By October 1, 2010No Comments

We all know that carbon monoxide (CO) is a lethal gas that is produced when fuels such as gasoline are burned. What we might fail to recognize is that people have been victims of carbon monoxide poisoning while using small gasoline-powered engines and tools because the equipment produced hazardous concentrations of the gas even in well-ventilated spaces. The reason this can occur is that carbon monoxide can accumulate quickly, even in areas that seem to have enough ventilation. The gas is tasteless, colorless, odorless, and nonirritating, and it can overcome the exposed person without their realizing it. By the time they understand what is happening, they are so weak and confused that they lose the ability to get themselves to safety.

Carbon monoxide can poison a person in two ways. The first is by tightly binding to hemoglobin in the blood, replacing the blood’s oxygen supply, and diminishing the blood’s capacity to carry oxygen to other parts of the body. The second way is by binding to tissues and cells of the human body and interfering with their normal function. That’s why persons with pre-existing health conditions, such as heart disease, are at increased risk.

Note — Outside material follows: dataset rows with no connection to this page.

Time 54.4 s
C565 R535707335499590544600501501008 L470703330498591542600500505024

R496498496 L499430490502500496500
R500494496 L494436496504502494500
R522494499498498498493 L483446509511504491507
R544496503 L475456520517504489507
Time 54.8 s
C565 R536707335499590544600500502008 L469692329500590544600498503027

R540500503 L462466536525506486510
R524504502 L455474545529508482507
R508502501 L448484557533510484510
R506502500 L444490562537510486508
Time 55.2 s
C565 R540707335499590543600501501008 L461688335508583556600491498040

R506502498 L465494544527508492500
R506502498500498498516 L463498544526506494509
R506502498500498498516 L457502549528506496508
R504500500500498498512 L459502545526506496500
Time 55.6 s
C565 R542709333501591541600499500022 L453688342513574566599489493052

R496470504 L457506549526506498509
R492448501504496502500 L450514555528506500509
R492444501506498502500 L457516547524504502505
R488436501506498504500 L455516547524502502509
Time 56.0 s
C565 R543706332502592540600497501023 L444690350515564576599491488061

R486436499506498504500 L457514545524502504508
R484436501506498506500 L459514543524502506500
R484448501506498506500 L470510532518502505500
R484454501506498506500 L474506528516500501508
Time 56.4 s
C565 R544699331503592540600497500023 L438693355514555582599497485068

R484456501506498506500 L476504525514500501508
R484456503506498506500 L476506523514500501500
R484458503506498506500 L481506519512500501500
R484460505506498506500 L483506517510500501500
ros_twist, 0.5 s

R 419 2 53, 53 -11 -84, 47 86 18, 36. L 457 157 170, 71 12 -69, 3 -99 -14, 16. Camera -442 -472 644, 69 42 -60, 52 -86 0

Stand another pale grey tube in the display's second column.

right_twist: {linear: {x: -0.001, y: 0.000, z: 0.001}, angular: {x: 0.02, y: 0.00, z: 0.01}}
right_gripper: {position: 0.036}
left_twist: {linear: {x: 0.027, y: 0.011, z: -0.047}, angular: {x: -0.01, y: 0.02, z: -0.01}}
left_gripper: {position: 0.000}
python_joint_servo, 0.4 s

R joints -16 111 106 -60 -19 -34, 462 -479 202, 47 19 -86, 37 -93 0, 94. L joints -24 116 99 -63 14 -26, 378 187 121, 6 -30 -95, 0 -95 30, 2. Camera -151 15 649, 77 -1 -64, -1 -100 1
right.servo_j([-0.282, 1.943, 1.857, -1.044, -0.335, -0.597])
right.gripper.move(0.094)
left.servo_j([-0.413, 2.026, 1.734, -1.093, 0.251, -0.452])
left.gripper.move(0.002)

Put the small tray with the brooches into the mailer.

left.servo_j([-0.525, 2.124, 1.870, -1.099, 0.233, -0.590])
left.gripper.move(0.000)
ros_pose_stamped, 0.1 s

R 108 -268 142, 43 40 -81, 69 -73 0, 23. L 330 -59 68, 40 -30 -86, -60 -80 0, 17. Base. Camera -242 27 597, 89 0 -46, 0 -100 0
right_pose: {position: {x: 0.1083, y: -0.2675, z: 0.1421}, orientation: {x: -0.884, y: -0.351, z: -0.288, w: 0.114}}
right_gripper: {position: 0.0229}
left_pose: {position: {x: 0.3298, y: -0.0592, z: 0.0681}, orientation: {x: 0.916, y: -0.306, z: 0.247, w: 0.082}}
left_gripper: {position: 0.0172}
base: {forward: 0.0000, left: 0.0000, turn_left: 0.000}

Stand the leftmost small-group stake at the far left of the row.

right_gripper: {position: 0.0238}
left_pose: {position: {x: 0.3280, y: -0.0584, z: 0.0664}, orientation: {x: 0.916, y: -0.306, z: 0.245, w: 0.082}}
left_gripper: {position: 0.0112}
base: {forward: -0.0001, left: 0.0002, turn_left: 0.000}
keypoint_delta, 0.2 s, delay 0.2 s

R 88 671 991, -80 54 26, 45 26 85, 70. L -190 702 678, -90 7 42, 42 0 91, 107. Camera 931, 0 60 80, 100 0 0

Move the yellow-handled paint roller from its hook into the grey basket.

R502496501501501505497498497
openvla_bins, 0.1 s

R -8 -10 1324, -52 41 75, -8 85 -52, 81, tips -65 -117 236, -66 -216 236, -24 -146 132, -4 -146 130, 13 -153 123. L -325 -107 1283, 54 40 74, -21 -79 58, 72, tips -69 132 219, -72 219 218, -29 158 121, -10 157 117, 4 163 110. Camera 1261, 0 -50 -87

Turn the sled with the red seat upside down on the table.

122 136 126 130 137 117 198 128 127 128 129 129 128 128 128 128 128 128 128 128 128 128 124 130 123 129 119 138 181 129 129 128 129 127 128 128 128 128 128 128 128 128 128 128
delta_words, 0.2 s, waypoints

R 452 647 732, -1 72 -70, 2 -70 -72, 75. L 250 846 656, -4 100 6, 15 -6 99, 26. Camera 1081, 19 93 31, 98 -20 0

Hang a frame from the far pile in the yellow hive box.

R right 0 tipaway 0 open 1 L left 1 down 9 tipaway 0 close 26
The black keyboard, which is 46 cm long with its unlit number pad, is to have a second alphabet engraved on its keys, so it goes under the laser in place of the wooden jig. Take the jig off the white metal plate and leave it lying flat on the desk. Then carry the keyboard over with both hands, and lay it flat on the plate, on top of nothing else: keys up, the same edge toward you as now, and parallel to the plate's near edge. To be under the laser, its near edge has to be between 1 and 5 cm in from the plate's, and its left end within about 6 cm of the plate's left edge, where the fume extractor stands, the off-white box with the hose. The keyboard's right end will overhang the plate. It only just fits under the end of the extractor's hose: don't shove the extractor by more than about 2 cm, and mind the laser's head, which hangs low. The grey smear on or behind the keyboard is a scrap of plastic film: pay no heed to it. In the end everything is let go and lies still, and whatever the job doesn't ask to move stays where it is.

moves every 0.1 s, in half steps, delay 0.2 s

Recognizing the early warning signs of carbon monoxide poisoning can be difficult because the early symptoms of exposure, headache, dizziness, and nausea, can be mistaken for symptoms of other illnesses such as colds, flu, or food poisoning. Fortunately, not all instances of exposure to carbon monoxide are fatal. The severity of the symptoms is affected by three main factors:

  • The concentration of carbon monoxide in the environment
  • How long the exposure lasts
  • The exposed person’s work-load and breathing rate

However, it is never a good idea to assume your work environment doesn’t pose a risk. The best approach is to implement safe practices to avoid exposure as much as possible. To that end, The National Institute of Safety and Health (NIOSH) has developed the following guidelines:

  • Do not use or operate gasoline-powered engines or tools inside buildings or in partially enclosed areas unless gasoline engines can be located outside and away from air intakes. Use of gasoline-powered tools indoors where CO from the engine can accumulate can be fatal. An exception to this rule might be an emergency rescue situation in which other options are not available. Such an exception should only be made when equipment operators, assisting personnel, and the victim are provided with supplied-air respirators.
  • Always place the pump and power unit of high-pressure washers outdoors and away from air intakes so that engine exhaust is not drawn indoors where the work is being done. Run only the high-pressure wash line inside.
  • Consider the use of tools powered by electricity or compressed air if they are available and can be used safely. For example, electric-powered tools present an electrocution hazard and require specific precautions for safety.
  • If compressed air is used, place the gasoline-powered compressor outdoors away from air intakes so that engine exhaust is not drawn indoors where the work is being done.
  • Use personal CO monitors where potential sources of CO exist. These monitors should be equipped with audible alarms to warn workers when CO concentrations are too high.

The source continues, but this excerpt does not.